# Is this variable ordinal, interval data or discrete?

We asked people to evaluate their skills in different fields with this kind of question: " On a scale from 1 to 5, how would you qualify your skills in Field A, with 1 been 'Not skilled at all' and 5 been 'Very skilled'? " (I believe it's a kind of Osgood scale).

I guess if we asked people to chose between categories and then recoded those categories on a scale from 1 to 5, this variable would have been ordinal. But here we asked them a number directly and just told them what was the correspondence of the minimum and the maximum of the scale. So is this variable still ordinal? Or is it discrete or Interval data?

The aim here is to detect differences between skills in different fields (so between different questions) and I read that it may not be a good idea to use some statistical tests (e.g. the Wilcoxon Signed Rank Test) on ordinal data (Does it ever make sense to treat categorical data as continuous? & Is ordinal or interval data required for the Wilcoxon signed rank test?).

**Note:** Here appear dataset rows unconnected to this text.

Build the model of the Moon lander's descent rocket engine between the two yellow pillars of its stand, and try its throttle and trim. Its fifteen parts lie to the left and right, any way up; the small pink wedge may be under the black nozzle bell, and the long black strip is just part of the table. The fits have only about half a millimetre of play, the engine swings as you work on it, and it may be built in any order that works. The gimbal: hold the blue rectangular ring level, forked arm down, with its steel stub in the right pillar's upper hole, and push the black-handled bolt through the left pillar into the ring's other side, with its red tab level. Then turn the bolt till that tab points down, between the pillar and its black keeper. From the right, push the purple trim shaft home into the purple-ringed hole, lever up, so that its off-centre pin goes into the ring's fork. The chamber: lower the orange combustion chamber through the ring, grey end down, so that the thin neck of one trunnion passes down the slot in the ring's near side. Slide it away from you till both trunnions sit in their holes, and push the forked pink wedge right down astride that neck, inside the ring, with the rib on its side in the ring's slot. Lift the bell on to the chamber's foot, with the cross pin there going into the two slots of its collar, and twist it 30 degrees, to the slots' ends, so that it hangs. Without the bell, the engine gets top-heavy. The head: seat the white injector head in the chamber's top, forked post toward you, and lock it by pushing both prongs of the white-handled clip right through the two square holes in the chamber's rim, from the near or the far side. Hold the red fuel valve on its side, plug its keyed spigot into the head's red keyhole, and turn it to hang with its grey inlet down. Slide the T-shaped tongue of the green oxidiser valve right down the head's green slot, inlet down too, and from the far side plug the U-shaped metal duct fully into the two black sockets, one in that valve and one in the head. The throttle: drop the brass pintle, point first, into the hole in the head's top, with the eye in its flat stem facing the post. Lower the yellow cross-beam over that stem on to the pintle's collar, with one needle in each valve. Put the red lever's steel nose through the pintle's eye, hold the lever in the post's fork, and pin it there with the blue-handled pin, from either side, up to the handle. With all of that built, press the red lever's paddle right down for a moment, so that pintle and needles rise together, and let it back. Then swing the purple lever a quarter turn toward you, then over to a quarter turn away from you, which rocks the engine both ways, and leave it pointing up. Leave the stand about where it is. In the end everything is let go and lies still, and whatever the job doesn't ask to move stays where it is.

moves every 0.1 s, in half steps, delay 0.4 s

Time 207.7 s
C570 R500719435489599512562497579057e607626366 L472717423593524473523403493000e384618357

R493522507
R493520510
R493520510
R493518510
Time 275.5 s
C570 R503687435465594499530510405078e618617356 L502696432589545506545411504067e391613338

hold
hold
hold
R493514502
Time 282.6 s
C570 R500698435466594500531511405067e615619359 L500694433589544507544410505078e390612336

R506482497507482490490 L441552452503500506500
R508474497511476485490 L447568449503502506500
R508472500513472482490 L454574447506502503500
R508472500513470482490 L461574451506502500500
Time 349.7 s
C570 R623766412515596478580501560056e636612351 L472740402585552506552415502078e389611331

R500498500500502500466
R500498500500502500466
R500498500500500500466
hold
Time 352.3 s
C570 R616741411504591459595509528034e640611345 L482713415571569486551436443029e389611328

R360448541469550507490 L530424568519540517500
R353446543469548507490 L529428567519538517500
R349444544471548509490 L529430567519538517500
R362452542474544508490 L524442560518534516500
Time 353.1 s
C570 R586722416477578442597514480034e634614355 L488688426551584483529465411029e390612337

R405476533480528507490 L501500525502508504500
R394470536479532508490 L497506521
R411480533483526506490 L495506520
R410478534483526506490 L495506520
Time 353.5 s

The only way it would be interval is if there is some reasonable way of quantifying a person's skill level, and you believe that the difference between the skill level of someone who put down $n$, versus someone who put down $n+1$, is constant, or close to constant, for every $n$. That is, the difference between someone who put down a 1 and someone who put down a 2 is roughly the same as the difference between someone who put down a 2 and someone who put down a 3, etc. Note that if respondents interpreted it as percentiles (1 is first 20 percentiles, 2 is 20 to 40 percentile, etc.), then interval would probably not be a good fit. It's ultimately up to you to decide whether you want to model the data as being such, based on what you know about the data, what you want, and how well different models get you what you want.